Latent demand – definition and meaning

Latent demand refers to demand for a good or service that consumers cannot satisfy for three main reasons. First, the consumer does not have enough money to buy the item. Second, the item is not available. Third, the consumer does not know that the product or service is available.

If a consumer cannot satisfy a desire for something because they cannot point it out, we could say there is latent demand. If the consumer does not realize what is missing until somebody points it out, there is also latent demand.

Put simply; when there is latent demand, the current business environment or marketplace cannot satisfy that demand.

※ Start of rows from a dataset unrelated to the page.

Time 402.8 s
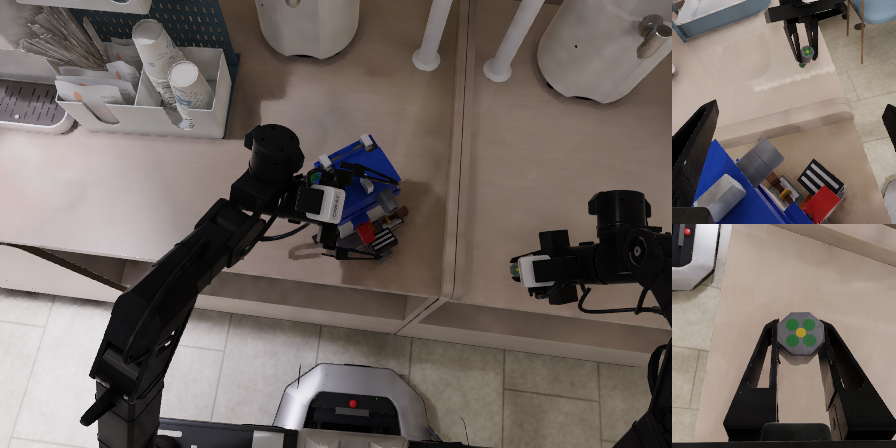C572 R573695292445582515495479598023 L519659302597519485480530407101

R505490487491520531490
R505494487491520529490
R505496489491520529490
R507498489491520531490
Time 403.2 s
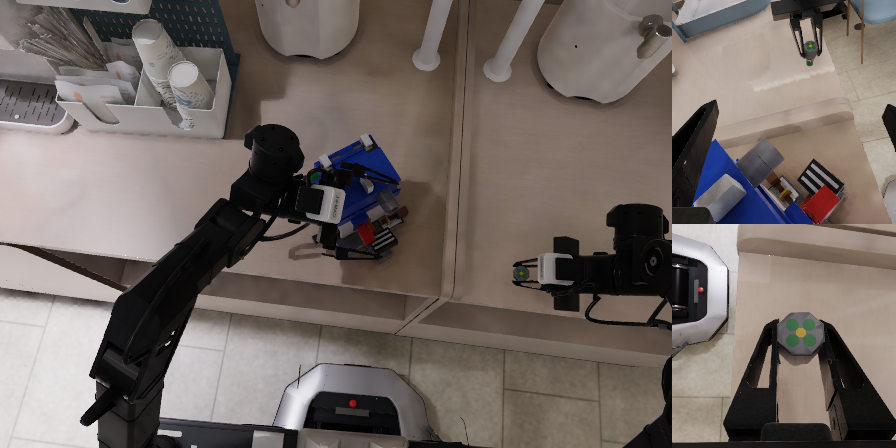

It is the opposite of effective demand. Effective demand is the quantity that consumers can and are willing to purchase at each conceivable price.

In economics, demand refers to the measure of desire to purchase and own a good or service. When the price of something goes up, demand for it declines. Put simply; demand is how much people are willing and able to buy something.

Latent demand
When something is ‘latent,’ it exists but has not yet developed or become detectable. It lies dormant until circumstances are suitable for manifestation or development. Therefore, latent demand is demand that is there but has not yet come out into the open.

Latent demand – identifying the gaps

To discover latent demand, the marketer needs to identify gaps in the market.

However, to do this effectively, it is necessary for the end consumer to participate. The end consumer may participate in focus group discussions. In-depth interviews with consumers may also be an effective way to access the gaps successfully.

A major objective in marketing is to influence potential buyers to use available money in favor of a specific product. Another objective is to boost purchasing power through purchase contracts or deferred billing.

There are many terms in business, marketing, and economics which have the word ‘latent.’ A latent market, for example, is a market in which there is demand for something. However, that item is not available, i.e., there is no supplier. If a company created that item and started to sell it, people would buy it.